Nous avons entendu un protestant intelligent et impartial dire :

« Pour vivre, je préfère être protestant, mais pour mourir j’aimerais mieux, il me semble, être catholique. »

Si c’est vrai dans les cas ordinaires, c’est encore beaucoup plus vrai dans des circonstances terribles comme celles où se trouvaient Cardinal et Duquet. La religion catholique seule peut alors, avec ses augustes sacrements, offrir à l’âme les consolations et la force dont elle a besoin.

Le 21 décembre arriva. Jour sinistre qui vit pour la première fois au Canada la tyrannie immoler sur l’échafaud les martyrs de la liberté !

Duquet avait peu dormi ; il était très-pâle, très-abattu et paraissait faible. Il parlait peu et faisait machinalement tout ce qu’on lui ordonnait.

Il avait l’air de l’agneau qu’on traîne à la boucherie.

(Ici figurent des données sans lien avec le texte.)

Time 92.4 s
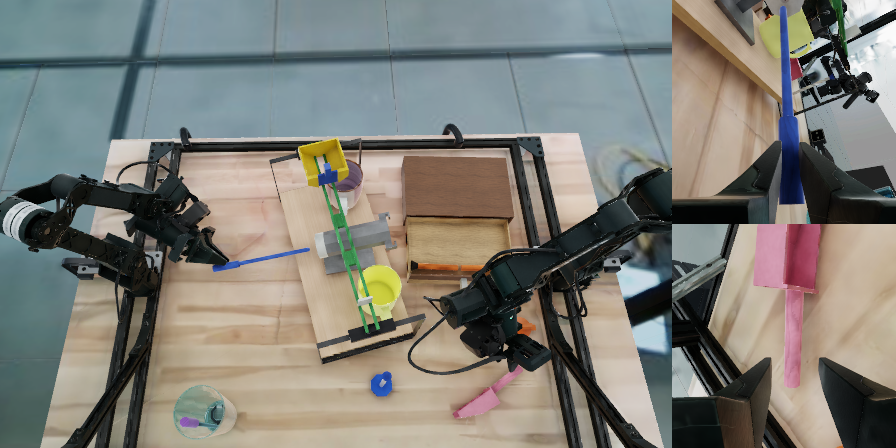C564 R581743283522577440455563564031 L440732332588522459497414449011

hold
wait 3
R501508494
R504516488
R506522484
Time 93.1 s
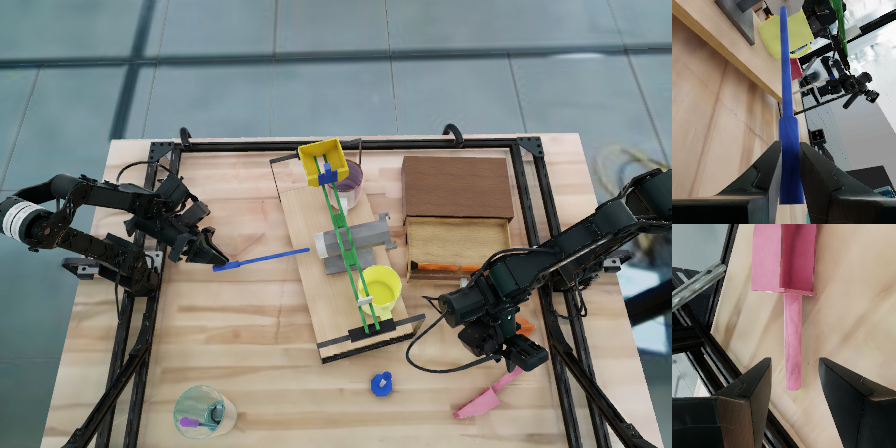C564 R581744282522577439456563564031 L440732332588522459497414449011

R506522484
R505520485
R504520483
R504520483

Ses forces ne l’abandonnèrent pas, pourtant ; il marcha d’un pas ferme à l’échafaud, ayant à ses côtés son confesseur, M. l’abbé Labelle, curé de Châteauguay.

Sa jeunesse, son air maladif, sa figure empreinte de douleur, de résignation et de dignité, touchèrent profondément toutes les personnes présentes, même ses bourreaux.

Pauvre enfant ! l’échafaud lui fit peur ; il ne put s’empêcher de frémir quand il en gravit la première marche. Il l’aurait beaucoup plus redouté s’il avait prévu le supplice qui l’attendait. C’est vite fait généralement, comme disait l’héroïque de Lorimier ; mais pour l’infortuné Duquet ce fut long.

Lorsque la trappe tomba, la foule assista à un spectacle horrible. La corde, mal ajustée, s’étant dérangée, on vit le corps de l’infortuné jeune homme aller de droite à gauche et frapper violemment la charpente ferrée de l’échafaud.